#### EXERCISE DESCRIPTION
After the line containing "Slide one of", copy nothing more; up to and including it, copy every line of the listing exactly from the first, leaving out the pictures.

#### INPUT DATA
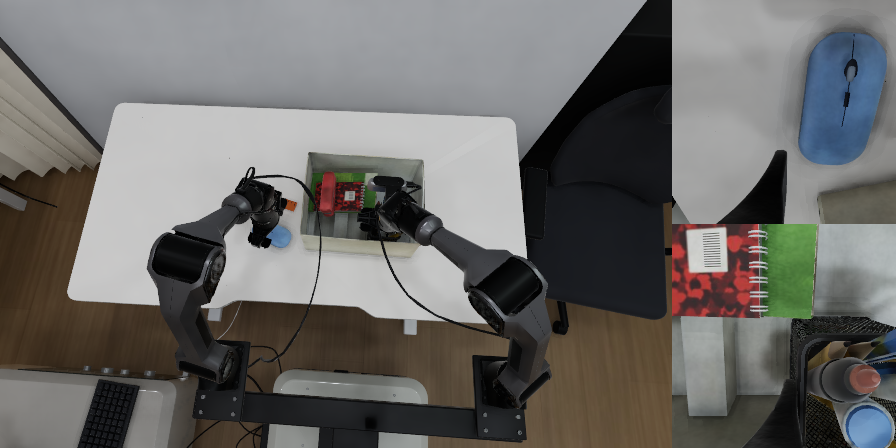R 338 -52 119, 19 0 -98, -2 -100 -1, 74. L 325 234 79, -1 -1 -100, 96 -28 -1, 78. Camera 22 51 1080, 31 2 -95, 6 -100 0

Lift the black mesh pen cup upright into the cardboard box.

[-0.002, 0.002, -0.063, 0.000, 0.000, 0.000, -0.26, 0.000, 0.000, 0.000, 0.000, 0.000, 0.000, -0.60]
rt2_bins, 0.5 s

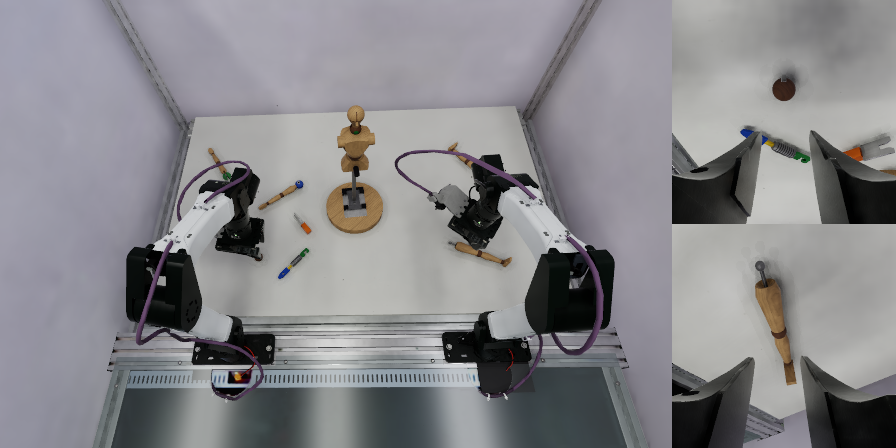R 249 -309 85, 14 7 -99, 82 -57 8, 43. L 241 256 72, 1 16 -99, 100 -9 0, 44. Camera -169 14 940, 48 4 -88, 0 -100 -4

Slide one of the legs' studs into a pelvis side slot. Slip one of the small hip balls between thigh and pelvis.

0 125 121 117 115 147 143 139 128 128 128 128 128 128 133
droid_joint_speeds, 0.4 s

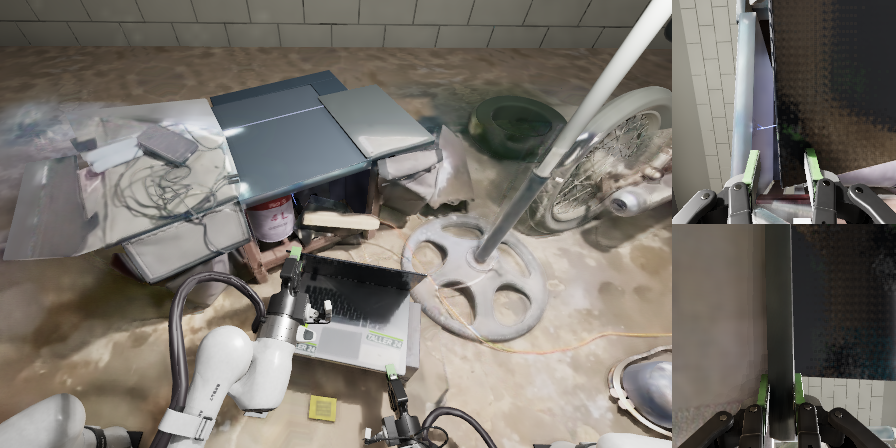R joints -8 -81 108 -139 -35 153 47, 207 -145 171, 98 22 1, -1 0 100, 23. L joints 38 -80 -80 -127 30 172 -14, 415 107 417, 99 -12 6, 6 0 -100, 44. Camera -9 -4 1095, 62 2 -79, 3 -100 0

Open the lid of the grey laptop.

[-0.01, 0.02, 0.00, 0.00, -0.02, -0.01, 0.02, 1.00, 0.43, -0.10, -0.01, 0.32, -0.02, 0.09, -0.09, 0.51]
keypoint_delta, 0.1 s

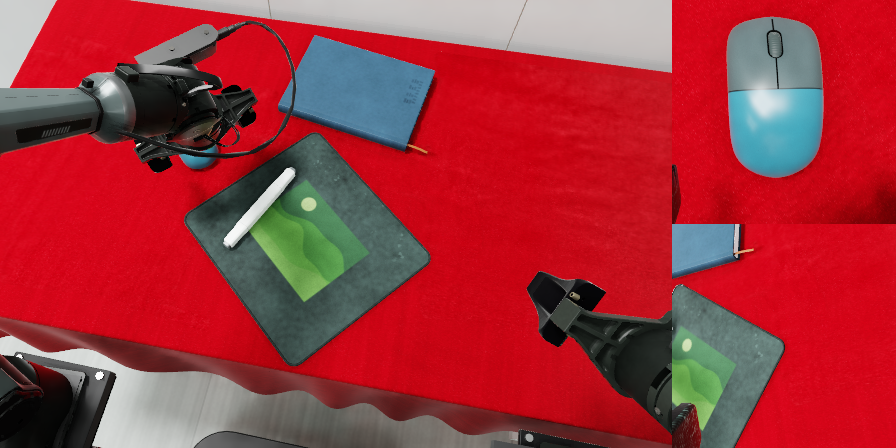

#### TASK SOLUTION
R 338 -52 119, 19 0 -98, -2 -100 -1, 74. L 325 234 79, -1 -1 -100, 96 -28 -1, 78. Camera 22 51 1080, 31 2 -95, 6 -100 0

Lift the black mesh pen cup upright into the cardboard box.

[-0.002, 0.002, -0.063, 0.000, 0.000, 0.000, -0.26, 0.000, 0.000, 0.000, 0.000, 0.000, 0.000, -0.60]
rt2_bins, 0.5 s

R 249 -309 85, 14 7 -99, 82 -57 8, 43. L 241 256 72, 1 16 -99, 100 -9 0, 44. Camera -169 14 940, 48 4 -88, 0 -100 -4

Slide one of the legs' studs into a pelvis side slot. Slip one of the small hip balls between thigh and pelvis.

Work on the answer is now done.